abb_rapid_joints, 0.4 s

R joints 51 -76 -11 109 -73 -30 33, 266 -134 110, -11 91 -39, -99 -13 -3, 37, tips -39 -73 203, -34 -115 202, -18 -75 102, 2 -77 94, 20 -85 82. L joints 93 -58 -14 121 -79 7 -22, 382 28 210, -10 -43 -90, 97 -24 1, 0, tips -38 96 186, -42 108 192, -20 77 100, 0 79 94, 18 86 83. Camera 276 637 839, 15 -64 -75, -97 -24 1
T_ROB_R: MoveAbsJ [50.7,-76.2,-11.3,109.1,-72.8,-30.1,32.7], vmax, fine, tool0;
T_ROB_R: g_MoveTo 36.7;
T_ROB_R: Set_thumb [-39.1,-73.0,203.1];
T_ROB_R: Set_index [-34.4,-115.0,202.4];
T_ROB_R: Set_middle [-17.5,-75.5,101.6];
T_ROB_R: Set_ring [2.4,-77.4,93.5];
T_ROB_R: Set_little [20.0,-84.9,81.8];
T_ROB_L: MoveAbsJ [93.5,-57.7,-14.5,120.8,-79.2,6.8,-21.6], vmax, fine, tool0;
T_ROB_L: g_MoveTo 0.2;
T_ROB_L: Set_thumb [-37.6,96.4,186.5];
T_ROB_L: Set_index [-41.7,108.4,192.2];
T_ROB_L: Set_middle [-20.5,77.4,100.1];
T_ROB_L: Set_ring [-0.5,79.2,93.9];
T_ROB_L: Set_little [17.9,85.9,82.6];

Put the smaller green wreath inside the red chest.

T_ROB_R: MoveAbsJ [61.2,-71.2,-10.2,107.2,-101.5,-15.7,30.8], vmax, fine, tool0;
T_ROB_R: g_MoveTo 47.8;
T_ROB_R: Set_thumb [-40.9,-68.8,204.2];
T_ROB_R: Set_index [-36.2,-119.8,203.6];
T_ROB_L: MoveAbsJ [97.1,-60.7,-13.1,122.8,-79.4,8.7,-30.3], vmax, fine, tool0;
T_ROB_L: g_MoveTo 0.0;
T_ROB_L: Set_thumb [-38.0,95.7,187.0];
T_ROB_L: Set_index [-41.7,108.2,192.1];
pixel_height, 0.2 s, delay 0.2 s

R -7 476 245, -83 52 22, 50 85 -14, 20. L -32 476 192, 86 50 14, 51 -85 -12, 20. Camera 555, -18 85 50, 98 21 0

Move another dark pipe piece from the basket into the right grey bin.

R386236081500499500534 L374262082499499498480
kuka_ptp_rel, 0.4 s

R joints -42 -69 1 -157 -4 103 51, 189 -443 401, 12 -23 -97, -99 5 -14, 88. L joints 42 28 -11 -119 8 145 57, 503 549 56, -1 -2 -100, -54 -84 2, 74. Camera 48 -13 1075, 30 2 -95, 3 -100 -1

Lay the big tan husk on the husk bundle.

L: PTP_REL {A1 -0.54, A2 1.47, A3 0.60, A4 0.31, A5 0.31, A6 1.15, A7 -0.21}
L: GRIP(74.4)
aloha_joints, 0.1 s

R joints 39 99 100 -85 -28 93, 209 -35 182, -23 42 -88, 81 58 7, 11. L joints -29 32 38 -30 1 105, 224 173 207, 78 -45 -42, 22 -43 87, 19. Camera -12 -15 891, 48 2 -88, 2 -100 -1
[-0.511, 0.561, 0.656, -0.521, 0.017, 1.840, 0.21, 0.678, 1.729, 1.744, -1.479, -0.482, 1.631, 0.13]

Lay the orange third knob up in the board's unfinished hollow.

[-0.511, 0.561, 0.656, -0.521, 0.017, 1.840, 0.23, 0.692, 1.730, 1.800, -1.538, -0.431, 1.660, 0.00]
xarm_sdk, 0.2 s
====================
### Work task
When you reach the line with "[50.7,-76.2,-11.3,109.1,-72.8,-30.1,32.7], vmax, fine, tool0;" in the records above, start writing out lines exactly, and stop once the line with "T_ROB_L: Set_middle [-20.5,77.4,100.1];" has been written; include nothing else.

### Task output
T_ROB_R: MoveAbsJ [50.7,-76.2,-11.3,109.1,-72.8,-30.1,32.7], vmax, fine, tool0;
T_ROB_R: g_MoveTo 36.7;
T_ROB_R: Set_thumb [-39.1,-73.0,203.1];
T_ROB_R: Set_index [-34.4,-115.0,202.4];
T_ROB_R: Set_middle [-17.5,-75.5,101.6];
T_ROB_R: Set_ring [2.4,-77.4,93.5];
T_ROB_R: Set_little [20.0,-84.9,81.8];
T_ROB_L: MoveAbsJ [93.5,-57.7,-14.5,120.8,-79.2,6.8,-21.6], vmax, fine, tool0;
T_ROB_L: g_MoveTo 0.2;
T_ROB_L: Set_thumb [-37.6,96.4,186.5];
T_ROB_L: Set_index [-41.7,108.4,192.2];
T_ROB_L: Set_middle [-20.5,77.4,100.1];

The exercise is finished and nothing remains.